Taxiing is one of the riskiest phases on the ground. Runway incursions, where an aircraft enters a runway or taxiway it has not been cleared for, and disorientation in low visibility are among aviation’s most serious ground-safety concerns. A pilot receives a rapid taxi clearance over the radio, holds it in their head, and translates it onto a chart while the aircraft is already moving. I joined an Airbus Research and Technology team building a cockpit moving-map tool to make that safer and faster.
I was the only designer on the project. The role was framed internally as UI, because UX as a discipline was still unfamiliar in an engineering and human-factors culture. An early engineering proof of concept already existed, and I built the interface on top of it, with design decisions running through me, while still early in my career. Part of the work was making the case for research in a room that did not yet have the concept.
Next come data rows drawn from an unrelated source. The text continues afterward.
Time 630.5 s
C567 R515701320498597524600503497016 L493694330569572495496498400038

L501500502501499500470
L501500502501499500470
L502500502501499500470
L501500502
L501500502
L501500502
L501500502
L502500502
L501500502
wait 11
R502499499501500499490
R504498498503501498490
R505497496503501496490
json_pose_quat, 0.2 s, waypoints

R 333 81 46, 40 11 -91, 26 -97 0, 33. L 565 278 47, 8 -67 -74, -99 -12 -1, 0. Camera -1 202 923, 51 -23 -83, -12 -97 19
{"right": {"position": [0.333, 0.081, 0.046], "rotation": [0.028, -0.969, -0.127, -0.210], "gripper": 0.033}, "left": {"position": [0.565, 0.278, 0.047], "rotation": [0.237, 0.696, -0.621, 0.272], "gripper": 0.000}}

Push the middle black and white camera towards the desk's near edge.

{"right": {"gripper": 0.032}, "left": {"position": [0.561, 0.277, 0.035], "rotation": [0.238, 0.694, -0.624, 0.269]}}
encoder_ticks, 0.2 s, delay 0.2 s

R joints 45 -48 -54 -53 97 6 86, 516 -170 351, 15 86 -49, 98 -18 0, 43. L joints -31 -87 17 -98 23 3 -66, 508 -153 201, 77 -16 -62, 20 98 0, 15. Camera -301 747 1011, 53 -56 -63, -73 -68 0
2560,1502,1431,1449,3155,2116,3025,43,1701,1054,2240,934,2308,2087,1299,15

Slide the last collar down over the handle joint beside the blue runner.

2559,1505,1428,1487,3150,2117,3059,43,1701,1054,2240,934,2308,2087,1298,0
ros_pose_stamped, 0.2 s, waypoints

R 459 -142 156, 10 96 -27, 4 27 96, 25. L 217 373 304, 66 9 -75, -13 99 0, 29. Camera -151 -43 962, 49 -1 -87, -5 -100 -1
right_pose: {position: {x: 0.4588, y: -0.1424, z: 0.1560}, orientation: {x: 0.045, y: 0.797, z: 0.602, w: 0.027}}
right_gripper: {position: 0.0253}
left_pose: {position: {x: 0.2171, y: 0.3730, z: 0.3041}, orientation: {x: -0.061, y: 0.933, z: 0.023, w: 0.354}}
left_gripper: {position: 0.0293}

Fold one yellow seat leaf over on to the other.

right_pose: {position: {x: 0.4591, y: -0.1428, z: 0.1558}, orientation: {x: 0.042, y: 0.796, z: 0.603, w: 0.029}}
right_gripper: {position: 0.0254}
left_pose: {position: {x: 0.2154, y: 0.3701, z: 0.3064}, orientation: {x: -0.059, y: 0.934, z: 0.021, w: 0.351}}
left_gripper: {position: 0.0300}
Shadowing controllers and observing pilots in simulator training, I noticed that everyone improvised. Pilots scribbled clearances onto whatever scrap of paper was within reach, or onto the chart itself, while listening. So I designed a scratchpad, a notepad-style popup they could write on directly with a finger. Alongside it, I designed the route input itself: tap a taxiway to select it, or drag across the map to draw the cleared path like a highlighter. Status colours followed the avionics convention pilots already trusted, separating what they had entered from what the system supplied.
The concept was validated and evolved after I left, shipping to market as NAVBLUE Airport+. The touch-interaction sequences I designed are the ones illustrated in Airbus’s taxiing-path patent.
The lesson stuck: design from what people do, not what they say they need. The scratchpad came from watching a workaround nobody had thought to mention, and I have hunted for that signal ever since.